The battles the book covers are, of course, the invasion of Poland, the Battle of Britain, the breaking of the German-Soviet Pact, and the attack on Pearl Harbor. It also discusses Lend-Lease.
The sequel, War and Remembrance, opens with an Author’s Note that says that both books are intended to be read together, but that they can be read independently. Despite Wouk’s assurance to the contrary, there are so many things alluded to in the story from its predecessor that difficult to imagine reading this without having read the other.
As with Winds, the characters we are meant to feel sorry for are often ones we feel great anger towards. Many of their predicaments are of their own making. A real life example is the boy who is told to come straight home from school, but, instead, makes a detour. On his way, he is kidnapped, then murdered. It’s tragic, but it was a tragedy of his own making.
The battles this book covers are many. Here are but a few: Stalingrad, Midway, Tassafaronga, and Leyte Gulf. Most importantly, this book details the beginnings of the final solution in Oswiecim (Auschwitz) and the history of Theresienstadt. Whenever the characters refer to Auschwitz (the German name), it is always by the proper Polish name of Oswiecim (for a good history on the camp, I recommend this book).

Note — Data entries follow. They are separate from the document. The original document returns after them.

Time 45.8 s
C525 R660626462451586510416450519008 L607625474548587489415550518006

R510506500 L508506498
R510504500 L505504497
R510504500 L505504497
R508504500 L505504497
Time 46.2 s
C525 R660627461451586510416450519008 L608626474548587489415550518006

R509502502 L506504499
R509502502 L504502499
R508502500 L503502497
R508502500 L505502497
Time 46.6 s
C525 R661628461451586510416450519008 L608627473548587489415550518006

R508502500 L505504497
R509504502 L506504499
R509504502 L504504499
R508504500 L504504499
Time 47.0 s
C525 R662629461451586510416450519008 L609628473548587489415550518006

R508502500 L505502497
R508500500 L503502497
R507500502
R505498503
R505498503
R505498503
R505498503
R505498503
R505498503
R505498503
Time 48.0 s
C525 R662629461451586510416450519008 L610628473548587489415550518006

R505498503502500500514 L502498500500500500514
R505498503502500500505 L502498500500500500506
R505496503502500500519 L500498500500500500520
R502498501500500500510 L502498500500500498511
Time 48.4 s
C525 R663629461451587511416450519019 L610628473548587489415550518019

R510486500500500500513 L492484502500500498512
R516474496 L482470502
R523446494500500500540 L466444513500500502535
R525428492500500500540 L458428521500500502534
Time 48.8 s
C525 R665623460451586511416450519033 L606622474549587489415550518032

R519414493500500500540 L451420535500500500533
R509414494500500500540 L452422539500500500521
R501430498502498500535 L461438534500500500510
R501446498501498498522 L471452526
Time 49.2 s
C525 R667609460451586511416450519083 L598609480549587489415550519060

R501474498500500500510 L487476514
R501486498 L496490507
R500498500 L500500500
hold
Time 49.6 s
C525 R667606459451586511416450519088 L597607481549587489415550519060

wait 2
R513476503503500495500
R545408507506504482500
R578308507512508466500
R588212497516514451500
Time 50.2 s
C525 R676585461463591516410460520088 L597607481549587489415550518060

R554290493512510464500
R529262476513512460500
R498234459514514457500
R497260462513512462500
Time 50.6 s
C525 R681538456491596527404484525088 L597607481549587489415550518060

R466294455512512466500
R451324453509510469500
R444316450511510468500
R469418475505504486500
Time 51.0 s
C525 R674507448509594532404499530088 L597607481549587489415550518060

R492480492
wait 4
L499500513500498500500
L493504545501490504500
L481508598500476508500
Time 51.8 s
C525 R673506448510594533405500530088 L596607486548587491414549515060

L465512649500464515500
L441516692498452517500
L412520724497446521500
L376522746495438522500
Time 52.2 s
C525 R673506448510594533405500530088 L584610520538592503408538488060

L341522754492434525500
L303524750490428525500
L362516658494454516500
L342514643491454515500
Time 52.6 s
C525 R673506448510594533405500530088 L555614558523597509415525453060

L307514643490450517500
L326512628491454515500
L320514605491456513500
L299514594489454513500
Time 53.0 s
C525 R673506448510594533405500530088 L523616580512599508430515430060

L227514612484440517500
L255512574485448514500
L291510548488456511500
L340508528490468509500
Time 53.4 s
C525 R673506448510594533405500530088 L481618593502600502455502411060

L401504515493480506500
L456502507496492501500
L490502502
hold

There are times in these romances, for that is really what they are, that Wouk brings the readers into the minds of the characters through journal entries and letters. This helps to enforce the brutality of the story. Even more so when we keep in mind that there are people alive who still remember the conditions of which Wouk wrote about, both those who suffered under them, and those who committed the atrocities. These are important pieces of literature, and they must be read as a whole to be fully appreciated.